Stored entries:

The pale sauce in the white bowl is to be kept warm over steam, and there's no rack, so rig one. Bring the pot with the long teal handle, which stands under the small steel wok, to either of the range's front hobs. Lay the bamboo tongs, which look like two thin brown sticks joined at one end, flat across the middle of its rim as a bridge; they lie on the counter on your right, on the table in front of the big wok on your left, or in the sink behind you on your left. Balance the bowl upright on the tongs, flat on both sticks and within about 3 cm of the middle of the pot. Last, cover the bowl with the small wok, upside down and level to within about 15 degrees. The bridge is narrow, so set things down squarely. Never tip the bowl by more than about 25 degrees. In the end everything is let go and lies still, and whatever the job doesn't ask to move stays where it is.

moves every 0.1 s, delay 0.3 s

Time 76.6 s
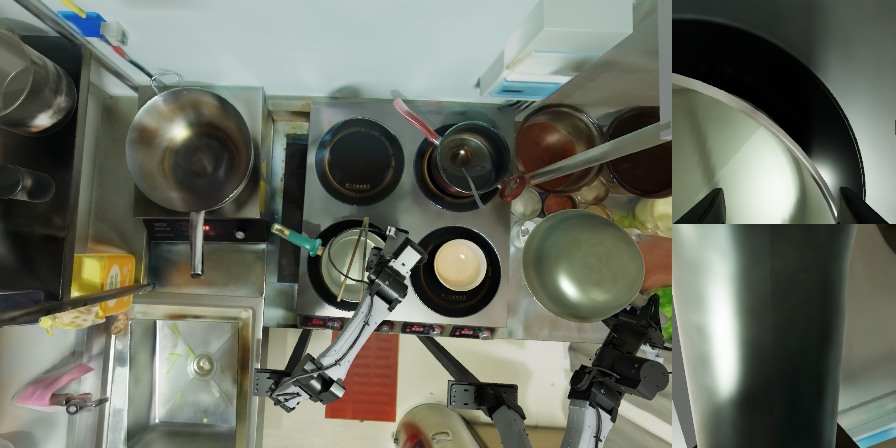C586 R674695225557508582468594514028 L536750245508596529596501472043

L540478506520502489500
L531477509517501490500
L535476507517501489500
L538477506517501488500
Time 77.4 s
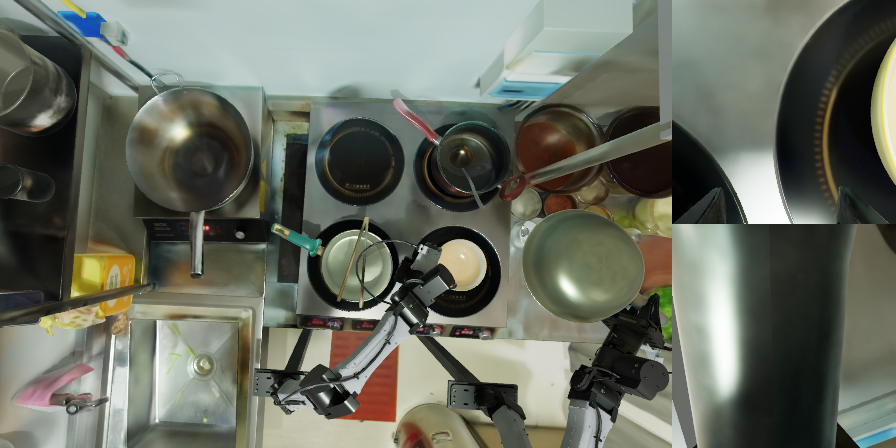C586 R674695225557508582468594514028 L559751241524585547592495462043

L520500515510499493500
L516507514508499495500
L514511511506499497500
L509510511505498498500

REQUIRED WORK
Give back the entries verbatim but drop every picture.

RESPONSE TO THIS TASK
The pale sauce in the white bowl is to be kept warm over steam, and there's no rack, so rig one. Bring the pot with the long teal handle, which stands under the small steel wok, to either of the range's front hobs. Lay the bamboo tongs, which look like two thin brown sticks joined at one end, flat across the middle of its rim as a bridge; they lie on the counter on your right, on the table in front of the big wok on your left, or in the sink behind you on your left. Balance the bowl upright on the tongs, flat on both sticks and within about 3 cm of the middle of the pot. Last, cover the bowl with the small wok, upside down and level to within about 15 degrees. The bridge is narrow, so set things down squarely. Never tip the bowl by more than about 25 degrees. In the end everything is let go and lies still, and whatever the job doesn't ask to move stays where it is.

moves every 0.1 s, delay 0.3 s

Time 76.6 s
C586 R674695225557508582468594514028 L536750245508596529596501472043

L540478506520502489500
L531477509517501490500
L535476507517501489500
L538477506517501488500
Time 77.4 s
C586 R674695225557508582468594514028 L559751241524585547592495462043

L520500515510499493500
L516507514508499495500
L514511511506499497500
L509510511505498498500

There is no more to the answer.